Pre-Filtering Code Suggestions using Developer Behavioral Telemetry to Optimize LLM-Assisted Programming
Mohammad Nour Al Awad, Sergey Ivanov, Olga Tikhonova
TL;DR
This work tackles wasted computation and interruptions in LLM-assisted programming by introducing a lightweight pre-filter that gates LLM invocation using real-time developer telemetry. The behavioral-only gate operates before any prompt or code content is analyzed, preserving privacy while remaining language-agnostic. Trained on 2,318 suggestion events and deployed in a production VS Code plugin, the approach increased suggestion acceptance from $18.4\%$ to $34.2\%$ and suppressed about $35\%$ of low-value LLM calls, without modifying the LLM itself.
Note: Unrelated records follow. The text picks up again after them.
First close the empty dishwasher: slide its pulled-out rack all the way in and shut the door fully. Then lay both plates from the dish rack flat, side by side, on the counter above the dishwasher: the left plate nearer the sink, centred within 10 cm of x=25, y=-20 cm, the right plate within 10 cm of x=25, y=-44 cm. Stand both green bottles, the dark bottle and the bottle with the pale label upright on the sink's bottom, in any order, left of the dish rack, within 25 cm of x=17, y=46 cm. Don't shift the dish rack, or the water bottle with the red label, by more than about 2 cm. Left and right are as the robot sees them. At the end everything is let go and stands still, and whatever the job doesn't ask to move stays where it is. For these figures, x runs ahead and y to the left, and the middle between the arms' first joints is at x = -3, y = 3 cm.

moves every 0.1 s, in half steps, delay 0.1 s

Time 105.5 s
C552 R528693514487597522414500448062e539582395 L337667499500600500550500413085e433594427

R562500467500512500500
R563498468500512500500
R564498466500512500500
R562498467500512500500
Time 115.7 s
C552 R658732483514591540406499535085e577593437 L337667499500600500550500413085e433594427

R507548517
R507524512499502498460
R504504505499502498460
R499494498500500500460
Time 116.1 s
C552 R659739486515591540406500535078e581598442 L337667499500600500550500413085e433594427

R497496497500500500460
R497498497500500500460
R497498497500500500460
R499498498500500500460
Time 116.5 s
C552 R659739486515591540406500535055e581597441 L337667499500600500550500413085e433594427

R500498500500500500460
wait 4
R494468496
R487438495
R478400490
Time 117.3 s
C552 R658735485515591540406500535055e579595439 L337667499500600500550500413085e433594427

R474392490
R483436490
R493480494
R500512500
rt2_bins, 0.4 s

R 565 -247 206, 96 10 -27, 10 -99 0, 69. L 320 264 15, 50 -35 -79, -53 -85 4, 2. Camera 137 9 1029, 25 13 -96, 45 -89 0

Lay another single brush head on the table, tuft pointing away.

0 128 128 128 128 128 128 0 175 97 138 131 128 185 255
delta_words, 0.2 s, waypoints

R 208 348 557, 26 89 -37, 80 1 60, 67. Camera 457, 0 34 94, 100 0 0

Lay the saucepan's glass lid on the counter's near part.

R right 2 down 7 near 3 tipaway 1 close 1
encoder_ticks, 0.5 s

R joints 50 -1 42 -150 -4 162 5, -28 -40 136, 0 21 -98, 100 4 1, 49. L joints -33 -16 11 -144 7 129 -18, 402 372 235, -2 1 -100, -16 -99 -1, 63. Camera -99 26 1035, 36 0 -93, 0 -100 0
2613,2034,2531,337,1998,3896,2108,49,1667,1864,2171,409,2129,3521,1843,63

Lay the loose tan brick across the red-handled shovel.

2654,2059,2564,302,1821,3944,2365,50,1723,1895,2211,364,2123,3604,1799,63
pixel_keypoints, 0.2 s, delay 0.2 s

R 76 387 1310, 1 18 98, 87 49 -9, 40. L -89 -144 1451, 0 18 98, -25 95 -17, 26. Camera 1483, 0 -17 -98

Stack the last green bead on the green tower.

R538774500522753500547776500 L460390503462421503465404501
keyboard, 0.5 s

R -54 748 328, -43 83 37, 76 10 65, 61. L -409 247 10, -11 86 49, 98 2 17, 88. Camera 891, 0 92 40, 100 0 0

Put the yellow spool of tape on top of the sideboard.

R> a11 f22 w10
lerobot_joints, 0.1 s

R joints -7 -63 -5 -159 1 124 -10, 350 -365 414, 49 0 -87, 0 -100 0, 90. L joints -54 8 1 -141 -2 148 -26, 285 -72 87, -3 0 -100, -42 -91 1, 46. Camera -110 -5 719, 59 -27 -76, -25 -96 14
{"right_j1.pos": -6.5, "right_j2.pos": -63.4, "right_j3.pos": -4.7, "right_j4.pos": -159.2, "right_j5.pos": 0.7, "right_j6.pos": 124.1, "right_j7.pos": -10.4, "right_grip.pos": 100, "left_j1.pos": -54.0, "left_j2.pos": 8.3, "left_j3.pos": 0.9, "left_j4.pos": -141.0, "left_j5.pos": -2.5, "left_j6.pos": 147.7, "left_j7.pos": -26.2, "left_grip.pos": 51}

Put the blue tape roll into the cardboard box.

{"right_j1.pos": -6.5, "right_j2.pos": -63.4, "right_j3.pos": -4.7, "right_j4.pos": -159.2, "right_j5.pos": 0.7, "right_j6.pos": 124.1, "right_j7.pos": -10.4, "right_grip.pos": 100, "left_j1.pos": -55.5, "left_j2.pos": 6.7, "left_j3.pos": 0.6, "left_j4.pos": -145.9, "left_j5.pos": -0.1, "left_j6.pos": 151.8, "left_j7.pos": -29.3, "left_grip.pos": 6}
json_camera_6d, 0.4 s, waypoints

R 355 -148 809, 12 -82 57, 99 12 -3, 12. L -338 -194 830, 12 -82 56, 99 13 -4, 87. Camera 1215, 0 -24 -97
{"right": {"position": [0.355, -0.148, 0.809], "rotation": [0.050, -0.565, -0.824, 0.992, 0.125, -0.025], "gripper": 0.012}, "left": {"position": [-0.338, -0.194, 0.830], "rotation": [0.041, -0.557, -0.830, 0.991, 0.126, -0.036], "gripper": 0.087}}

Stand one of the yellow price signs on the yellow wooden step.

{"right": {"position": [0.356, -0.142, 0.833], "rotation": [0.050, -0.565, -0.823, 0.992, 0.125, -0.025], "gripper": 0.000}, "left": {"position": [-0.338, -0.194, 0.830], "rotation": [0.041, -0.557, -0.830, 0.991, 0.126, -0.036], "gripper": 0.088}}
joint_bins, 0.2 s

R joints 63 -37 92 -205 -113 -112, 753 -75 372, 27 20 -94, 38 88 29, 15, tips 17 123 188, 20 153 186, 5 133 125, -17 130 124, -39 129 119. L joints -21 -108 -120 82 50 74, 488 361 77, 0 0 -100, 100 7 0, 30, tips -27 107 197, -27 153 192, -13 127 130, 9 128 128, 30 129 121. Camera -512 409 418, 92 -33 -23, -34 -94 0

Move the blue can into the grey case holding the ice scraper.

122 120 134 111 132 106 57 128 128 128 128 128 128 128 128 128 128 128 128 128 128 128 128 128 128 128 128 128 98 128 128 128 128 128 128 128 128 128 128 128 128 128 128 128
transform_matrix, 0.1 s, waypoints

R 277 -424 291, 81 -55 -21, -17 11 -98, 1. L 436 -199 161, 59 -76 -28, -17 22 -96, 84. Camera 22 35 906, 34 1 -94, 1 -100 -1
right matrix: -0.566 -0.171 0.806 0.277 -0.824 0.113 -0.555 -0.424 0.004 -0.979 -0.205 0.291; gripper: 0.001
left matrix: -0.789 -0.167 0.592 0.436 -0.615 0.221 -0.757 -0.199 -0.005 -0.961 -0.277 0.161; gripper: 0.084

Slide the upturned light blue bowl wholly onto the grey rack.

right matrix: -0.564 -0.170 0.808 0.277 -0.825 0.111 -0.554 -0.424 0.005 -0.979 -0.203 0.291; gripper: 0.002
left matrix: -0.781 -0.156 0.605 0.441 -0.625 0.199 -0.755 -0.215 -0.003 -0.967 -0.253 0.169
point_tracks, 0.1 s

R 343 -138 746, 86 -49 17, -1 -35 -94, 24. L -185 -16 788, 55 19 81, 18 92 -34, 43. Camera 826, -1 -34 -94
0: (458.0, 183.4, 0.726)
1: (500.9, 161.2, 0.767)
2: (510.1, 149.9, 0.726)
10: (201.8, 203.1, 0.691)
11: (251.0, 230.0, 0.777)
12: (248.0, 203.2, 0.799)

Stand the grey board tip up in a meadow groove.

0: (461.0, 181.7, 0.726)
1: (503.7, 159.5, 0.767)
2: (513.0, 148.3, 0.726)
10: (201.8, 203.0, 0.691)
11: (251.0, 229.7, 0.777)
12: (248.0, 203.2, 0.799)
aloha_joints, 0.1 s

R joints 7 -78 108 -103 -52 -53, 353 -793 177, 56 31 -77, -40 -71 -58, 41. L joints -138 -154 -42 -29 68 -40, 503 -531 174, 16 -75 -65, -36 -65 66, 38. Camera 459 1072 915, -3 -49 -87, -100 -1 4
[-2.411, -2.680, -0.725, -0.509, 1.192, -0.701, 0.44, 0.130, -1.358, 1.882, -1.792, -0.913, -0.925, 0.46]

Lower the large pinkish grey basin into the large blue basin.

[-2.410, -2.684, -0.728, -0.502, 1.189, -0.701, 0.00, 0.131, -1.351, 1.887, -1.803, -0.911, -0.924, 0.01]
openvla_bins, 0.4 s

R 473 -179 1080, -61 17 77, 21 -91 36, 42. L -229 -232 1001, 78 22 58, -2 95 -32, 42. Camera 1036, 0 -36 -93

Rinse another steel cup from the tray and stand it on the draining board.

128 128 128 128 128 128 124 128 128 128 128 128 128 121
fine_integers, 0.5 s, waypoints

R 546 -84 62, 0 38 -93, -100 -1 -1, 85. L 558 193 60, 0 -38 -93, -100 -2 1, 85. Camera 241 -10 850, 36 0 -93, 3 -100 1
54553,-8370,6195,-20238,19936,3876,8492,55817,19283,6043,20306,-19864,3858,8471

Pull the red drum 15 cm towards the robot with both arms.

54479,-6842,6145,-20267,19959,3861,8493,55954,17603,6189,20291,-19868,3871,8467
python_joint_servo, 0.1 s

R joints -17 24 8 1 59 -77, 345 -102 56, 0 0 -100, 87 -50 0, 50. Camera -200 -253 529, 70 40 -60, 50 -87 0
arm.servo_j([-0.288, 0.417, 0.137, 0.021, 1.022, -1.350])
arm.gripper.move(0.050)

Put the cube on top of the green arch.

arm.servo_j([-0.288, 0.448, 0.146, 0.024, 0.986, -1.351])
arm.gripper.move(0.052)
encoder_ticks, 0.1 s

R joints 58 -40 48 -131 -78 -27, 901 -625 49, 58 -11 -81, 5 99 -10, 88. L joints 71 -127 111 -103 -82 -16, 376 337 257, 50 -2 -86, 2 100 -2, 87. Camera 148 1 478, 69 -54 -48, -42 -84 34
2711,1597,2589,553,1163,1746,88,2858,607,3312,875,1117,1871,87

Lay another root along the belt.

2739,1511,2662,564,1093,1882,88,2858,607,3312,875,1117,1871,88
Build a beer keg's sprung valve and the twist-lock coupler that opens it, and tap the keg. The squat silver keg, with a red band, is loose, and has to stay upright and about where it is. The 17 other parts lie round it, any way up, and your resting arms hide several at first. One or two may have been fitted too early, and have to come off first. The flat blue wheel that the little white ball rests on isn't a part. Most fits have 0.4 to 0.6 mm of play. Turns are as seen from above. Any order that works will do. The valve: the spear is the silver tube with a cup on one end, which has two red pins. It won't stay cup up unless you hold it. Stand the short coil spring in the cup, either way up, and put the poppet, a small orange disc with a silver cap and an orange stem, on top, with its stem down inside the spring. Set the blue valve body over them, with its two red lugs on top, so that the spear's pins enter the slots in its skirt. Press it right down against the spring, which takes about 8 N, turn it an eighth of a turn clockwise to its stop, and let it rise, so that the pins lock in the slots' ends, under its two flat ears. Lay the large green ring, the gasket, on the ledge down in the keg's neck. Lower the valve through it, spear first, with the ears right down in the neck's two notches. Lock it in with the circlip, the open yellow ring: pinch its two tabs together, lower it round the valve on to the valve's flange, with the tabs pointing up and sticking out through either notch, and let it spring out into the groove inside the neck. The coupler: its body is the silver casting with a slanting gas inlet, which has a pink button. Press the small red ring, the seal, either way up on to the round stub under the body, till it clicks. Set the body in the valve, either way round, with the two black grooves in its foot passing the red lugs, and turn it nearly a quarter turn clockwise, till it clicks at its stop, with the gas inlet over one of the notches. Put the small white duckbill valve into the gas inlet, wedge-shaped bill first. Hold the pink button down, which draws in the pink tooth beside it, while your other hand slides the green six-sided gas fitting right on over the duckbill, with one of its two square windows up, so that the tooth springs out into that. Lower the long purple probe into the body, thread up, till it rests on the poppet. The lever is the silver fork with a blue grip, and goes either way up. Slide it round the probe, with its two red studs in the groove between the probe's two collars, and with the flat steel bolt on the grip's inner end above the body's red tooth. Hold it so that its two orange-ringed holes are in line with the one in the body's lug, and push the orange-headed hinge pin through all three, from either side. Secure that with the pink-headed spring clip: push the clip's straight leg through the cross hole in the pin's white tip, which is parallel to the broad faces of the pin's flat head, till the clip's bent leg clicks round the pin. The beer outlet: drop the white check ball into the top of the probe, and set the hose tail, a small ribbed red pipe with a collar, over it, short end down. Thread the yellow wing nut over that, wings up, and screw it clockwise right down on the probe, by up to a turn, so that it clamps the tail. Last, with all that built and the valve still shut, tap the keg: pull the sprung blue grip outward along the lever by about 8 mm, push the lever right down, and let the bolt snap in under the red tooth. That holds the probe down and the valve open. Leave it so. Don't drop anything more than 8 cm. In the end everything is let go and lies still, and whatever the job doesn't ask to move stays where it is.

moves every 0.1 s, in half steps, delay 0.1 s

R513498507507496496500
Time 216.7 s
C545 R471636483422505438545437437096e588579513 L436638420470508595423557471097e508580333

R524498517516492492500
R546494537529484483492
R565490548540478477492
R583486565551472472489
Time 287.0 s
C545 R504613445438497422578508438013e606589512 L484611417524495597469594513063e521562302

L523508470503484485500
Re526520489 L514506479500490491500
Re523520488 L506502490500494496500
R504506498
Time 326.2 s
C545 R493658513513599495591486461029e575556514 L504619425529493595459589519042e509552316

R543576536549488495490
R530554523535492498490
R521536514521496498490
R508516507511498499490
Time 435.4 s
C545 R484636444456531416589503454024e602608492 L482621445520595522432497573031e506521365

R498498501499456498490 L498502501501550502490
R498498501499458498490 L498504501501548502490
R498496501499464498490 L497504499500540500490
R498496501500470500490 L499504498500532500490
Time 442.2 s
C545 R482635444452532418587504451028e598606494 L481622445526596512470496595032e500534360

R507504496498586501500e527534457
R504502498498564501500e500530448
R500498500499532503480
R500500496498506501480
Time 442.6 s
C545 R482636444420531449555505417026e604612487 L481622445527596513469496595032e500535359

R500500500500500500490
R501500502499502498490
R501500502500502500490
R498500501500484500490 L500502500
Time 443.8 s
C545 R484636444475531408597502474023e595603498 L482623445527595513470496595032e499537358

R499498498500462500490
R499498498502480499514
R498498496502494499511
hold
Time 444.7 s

These results demonstrate that timing-aware, privacy-preserving adaptation based on behavioral signals can substantially improve both user experience and system efficiency in AI-assisted programming, and point to future work on personalization and richer developer-state modeling.
Abstract
Large Language Models (LLMs) are increasingly integrated into code editors to provide AI-powered code suggestions. Yet many of these suggestions are ignored, resulting in wasted computation, increased latency, and unnecessary interruptions. We introduce a lightweight pre-filtering model that predicts the likelihood of suggestion acceptance before invoking the LLM, using only real-time developer telemetry such as typing speed, file navigation, and editing activity. Deployed in a production-grade Visual Studio Code plugin over four months of naturalistic use, our approach nearly doubled acceptance rates (18.4% -> 34.2%) while suppressing 35% of low-value LLM calls. These findings demonstrate that behavioral signals alone can meaningfully improve both user experience and system efficiency in LLM-assisted programming, highlighting the value of timing-aware, privacy-preserving adaptation mechanisms. The filter operates solely on pre-invocation editor telemetry and never inspects code or prompts.